New protocols in egg donation cycles remain to be assessed, including investigating the potency of GnRH agonist for the final maturation of oocytes in donation procedures. Donation programs, including ours, increasingly utilize GnRH antagonist protocols, including the use of GnRH agonists for final triggering in oocyte maturation, making it important to compare old and new protocols.

Although hCG is widely used for final oocyte maturation, its prolonged luteotrophic effect leads to supraphysiological levels of estradiol and progesterone, leading, in many cases, to the development of hyperstimulation syndrome [2]. The most common and severe complication of ovarian hyperstimulation is OHSS. GnRH agonist triggering has gained wider popularity after the finding that GnRH agonist triggering does not result in similar prolonged luteotrophic effects, thus preventing OHSS. It is unclear, however, if GnRH agonist use results in comparable pregnancy rates.
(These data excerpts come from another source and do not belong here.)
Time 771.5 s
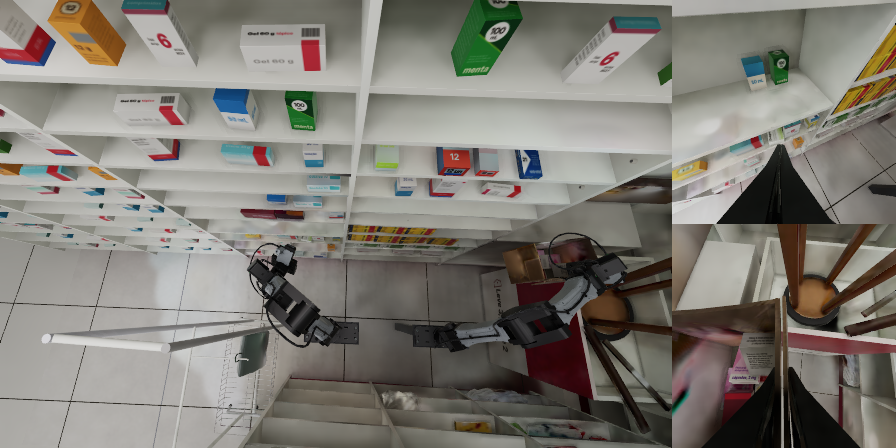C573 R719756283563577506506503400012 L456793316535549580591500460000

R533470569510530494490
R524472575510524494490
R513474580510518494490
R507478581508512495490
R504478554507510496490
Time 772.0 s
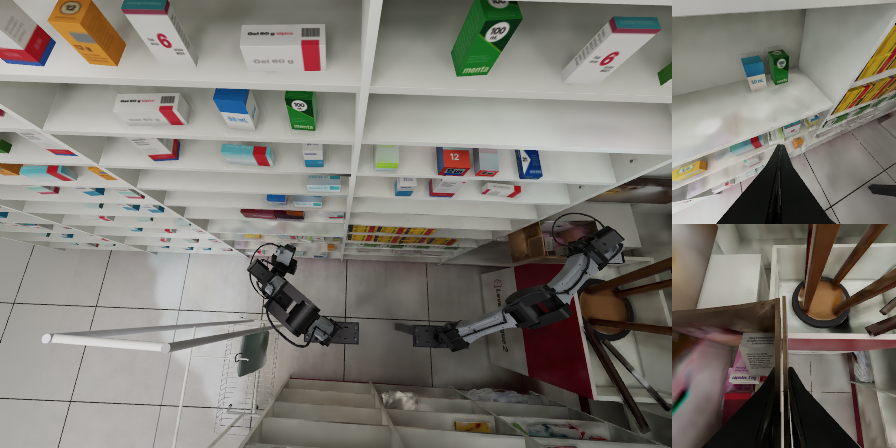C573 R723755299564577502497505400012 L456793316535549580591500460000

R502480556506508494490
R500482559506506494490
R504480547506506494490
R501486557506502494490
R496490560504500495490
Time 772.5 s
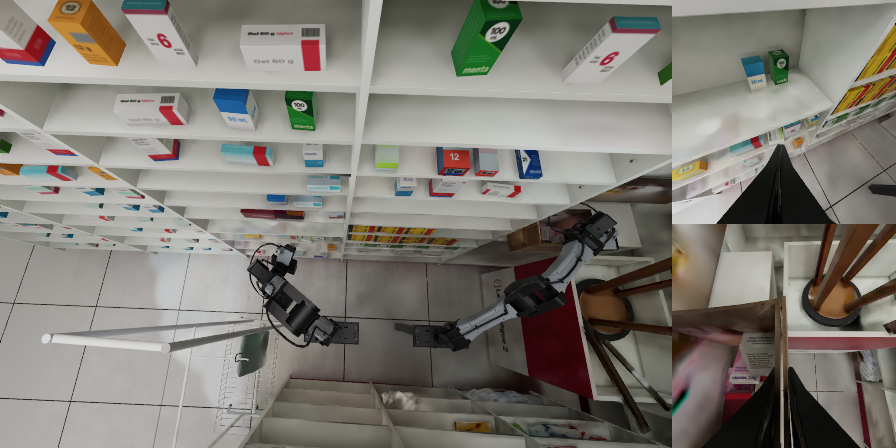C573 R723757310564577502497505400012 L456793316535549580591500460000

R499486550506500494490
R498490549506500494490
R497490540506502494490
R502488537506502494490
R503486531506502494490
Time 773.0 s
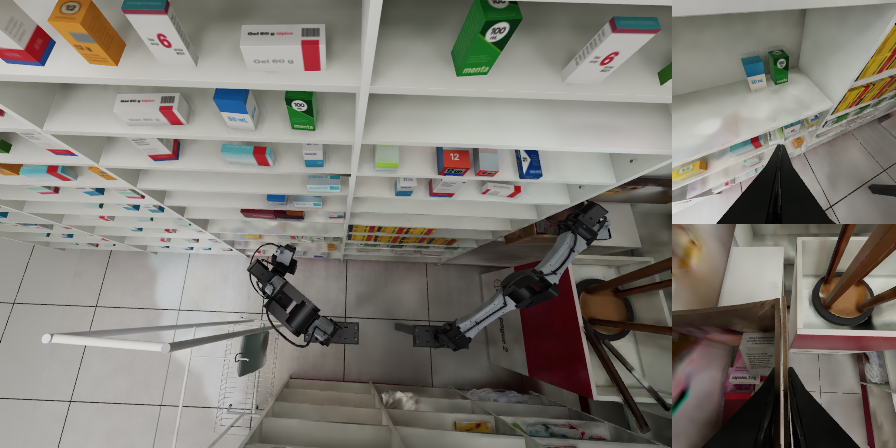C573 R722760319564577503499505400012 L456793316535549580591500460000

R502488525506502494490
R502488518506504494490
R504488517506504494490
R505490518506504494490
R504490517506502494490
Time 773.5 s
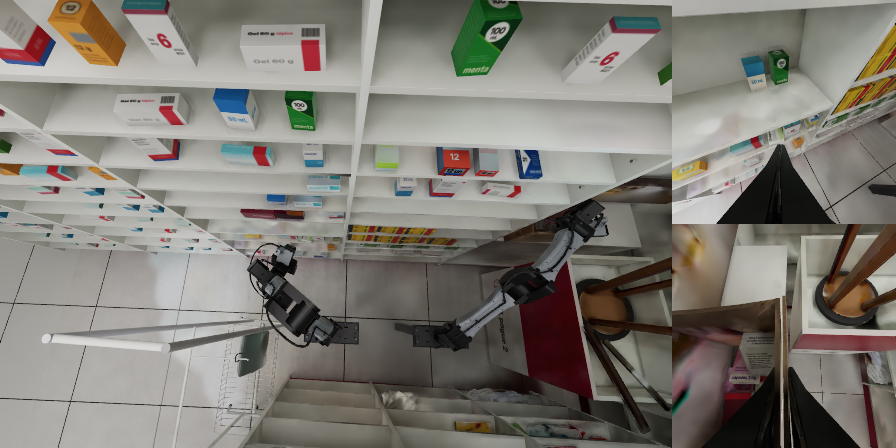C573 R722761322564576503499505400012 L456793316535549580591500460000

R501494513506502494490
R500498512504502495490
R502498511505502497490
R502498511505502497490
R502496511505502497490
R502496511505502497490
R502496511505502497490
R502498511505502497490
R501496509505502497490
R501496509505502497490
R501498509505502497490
For example, one study found that GnRH agonist use resulted in significantly lower implantation and clinical pregnancy rates, in addition to a significantly higher rate of early pregnancy loss, than observed with hCG, with these differences likely due to luteal phase deficiency [9]. The likelihood of live births was improved after GnRH use in frozen-thawed embryo replacement cycles, further suggesting that GnRH agonist triggering is accompanied by luteal phase deficiency [10, 11]. Results of a recent meta-analysis suggested that the numbers of oocytes capable of being fertilized and undergoing subsequent embryonic cleavage were comparable with GnRH agonist and hCG [12]. However, the likelihood of an ongoing clinical pregnancy was significantly lower after GnRH agonist triggering than after standard HCG treatment [4]. Other studies have also indicated that the use of a protocol consisting of GnRH agonist triggering after GnRH antagonist cotreatment, combined with adequate luteal phase and early pregnancy E2 and progesterone supplementation, reduces the risk of OHSS in high-risk patients undergoing IVF without affecting the implantation rate [12, 13].
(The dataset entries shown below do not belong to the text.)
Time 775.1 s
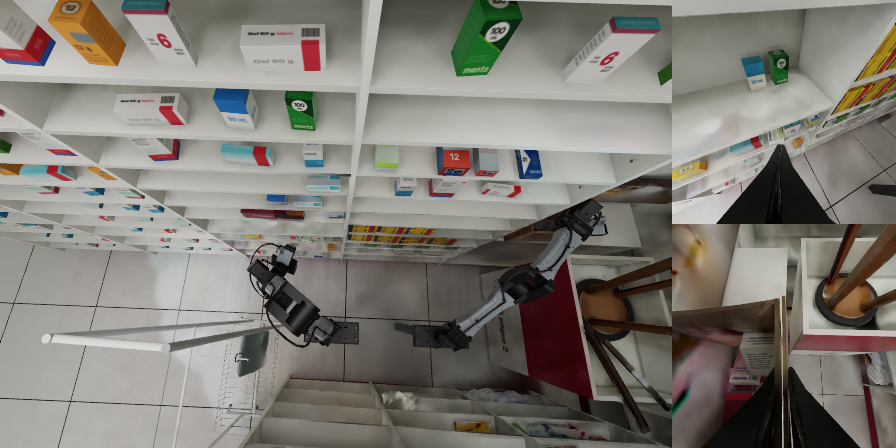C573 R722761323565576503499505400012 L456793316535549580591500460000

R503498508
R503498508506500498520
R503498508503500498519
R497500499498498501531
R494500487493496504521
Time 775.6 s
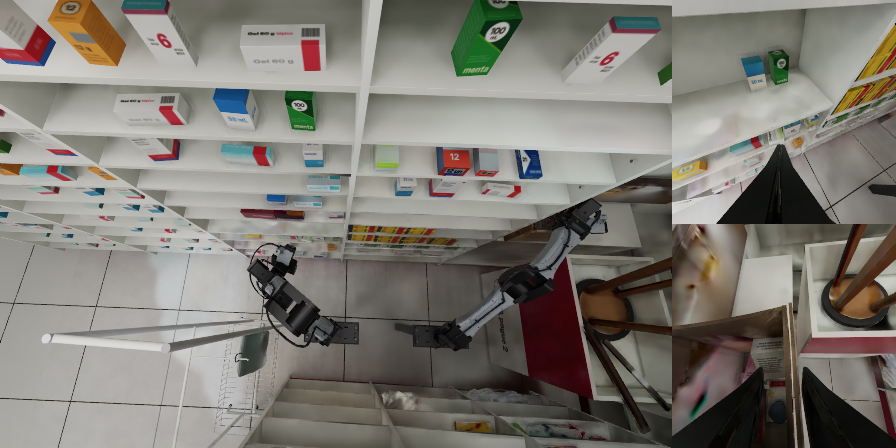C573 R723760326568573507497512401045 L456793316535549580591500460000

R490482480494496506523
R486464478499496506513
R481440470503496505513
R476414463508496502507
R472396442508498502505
The probable endometrial effect of the GnRH agonist used in antagonist cycles was eliminated by comparative studies in egg donor models. Beside that the egg donors we used were young, their overstimulation puts them at high risk for OHSS. A recent study found that the risk of ovarian hyperstimulation in egg donors was 0.82%, and was observed only in donors given hCG for final oocyte maturation [14]. Another large study suggested that recipient outcome did not differ significantly using oocytes from GnRH antagonist-treated donor cycles triggered with hCG or GnRH agonist, although GnRH agonist triggering was associated with a lower incidence of moderate/severe OHSS in egg donors [7]. This study had several limitations, including its retrospective design and the physician choice of triggering agent. The final E2 level, as well as the numbers of follicles and retrieved oocytes, were significantly higher in the GnRH agonist arm. In that study, GnRH agonist was used mainly in high responders and donors at risk for OHSS. To overcome these biases, we designed a prospective study comparing the effectiveness of GnRH agonist and hCG in the same donors in two sequential cycles. We found no differences in pregnancy, implantation and fertilization rates between the two triggering agents. Despite our finding that final E2 concentration and number of retrieved oocytes were higher in the GnRH agonist arm, the differences were not significant, and OHSS was not observed following GnRH agonist use. Thus, even in the same patient population administered the same number of gonadotropin ampules, GnRH agonist resulted in lower rates of OHSS, without compromising embryo number and qualities. The homogeneity of our donor population contributed to a large extent to the increasing tendency to use GnRH agonist as a final triggering agent in egg donation cycles. The best way to avoid OHSS is to reduce ovarian stimulation and to use GnRH agonist as an alternative to hCG for triggering oocyte maturation. To our knowledge, our study is the first prospective randomized cross-over study supporting the hypothesis that GnRH agonist is an effective alternative to hCG for the final oocyte maturation in oocyte donor cycles and should be the method of choice, especially for donors with evident risk factors for OHSS.